The main beneficiary of LoC violations for Pakistan is its army, as they reinforce the Indian threat that sustains it in power. They also help to draw the attention of the international community to the border as the most dangerous hotspot — a narrative that helps Pakistan seek support by playing the victim card. Violations also provide an excuse to Pakistan to not take action against terrorist elements on its borders. The number of military casualties does not find much space in the Pakistan media, though civilian casualties are highlighted and deliberately exaggerated.
In India, cross-border firing symbolises the hard stance of the government in power. The toughness feeds the extant hostility and assuages, to some extent, the thirst for revenge. In the popular imagination, this is the best approach to Pakistan, the eternal enemy. The pain of flag-draped coffins of soldiers morphs to one that hardens the nationalistic instinct and reinforces the call for retribution. The ruling party benefits in terms of popular support and this could possibly explain why there have been no political efforts to restore the ceasefire agreement of 2003. The question that lingers is: Have party interests trumped national interest?
Stripped of its ability to stir jingoistic sentiments, the belief that an increase of fire power application will impact Pakistan’s cross-border terrorism is illusory. What must be accepted is that in the context of the India and Pakistan framework, the utility of force on the LoC is better confined to its use as a tactical balancer with controlled military actions carried out without fanfare, under a politically-imposed ceasefire. It is in India’s national interests to disconnect the LoC exchange from domestic politics and choke the supply of emotional fuel that traps it in a cycle of vengeance. This might seem a tall order as elections approach. However, statesmanship can transcend narrow politics and diplomacy can be enabled to restore the ceasefire without loss of face.

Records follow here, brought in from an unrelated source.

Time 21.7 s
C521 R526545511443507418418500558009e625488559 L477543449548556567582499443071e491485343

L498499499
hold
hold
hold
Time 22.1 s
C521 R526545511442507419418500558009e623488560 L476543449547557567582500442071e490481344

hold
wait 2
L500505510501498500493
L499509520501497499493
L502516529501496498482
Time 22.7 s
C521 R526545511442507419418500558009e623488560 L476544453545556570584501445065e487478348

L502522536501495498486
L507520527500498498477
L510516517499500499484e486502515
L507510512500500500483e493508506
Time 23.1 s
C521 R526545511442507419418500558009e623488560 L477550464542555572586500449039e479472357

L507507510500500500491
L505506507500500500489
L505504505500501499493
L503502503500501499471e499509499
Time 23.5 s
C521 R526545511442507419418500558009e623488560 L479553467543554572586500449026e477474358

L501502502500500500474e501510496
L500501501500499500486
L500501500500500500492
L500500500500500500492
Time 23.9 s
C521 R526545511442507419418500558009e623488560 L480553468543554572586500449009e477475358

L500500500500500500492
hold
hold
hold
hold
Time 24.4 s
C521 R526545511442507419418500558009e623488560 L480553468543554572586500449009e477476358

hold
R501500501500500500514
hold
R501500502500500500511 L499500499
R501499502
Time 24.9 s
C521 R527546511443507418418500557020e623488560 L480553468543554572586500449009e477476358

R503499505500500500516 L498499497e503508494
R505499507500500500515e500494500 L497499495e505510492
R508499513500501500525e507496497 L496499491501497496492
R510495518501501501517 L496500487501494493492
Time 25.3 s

Kautilya would have disagreed with using force as the first and only resort. Clausewitz would have warned of delinking force from political purpose. Seeking to prevent infiltration and abetment to terrorism through LoC firing is like confining the search for lost keys on a dark night to the nearest lamp post.
The writer is director, Strategic Studies Programme, Takshashila Institution, Bengaluru and former military advisor in the National Security Council Secretariat.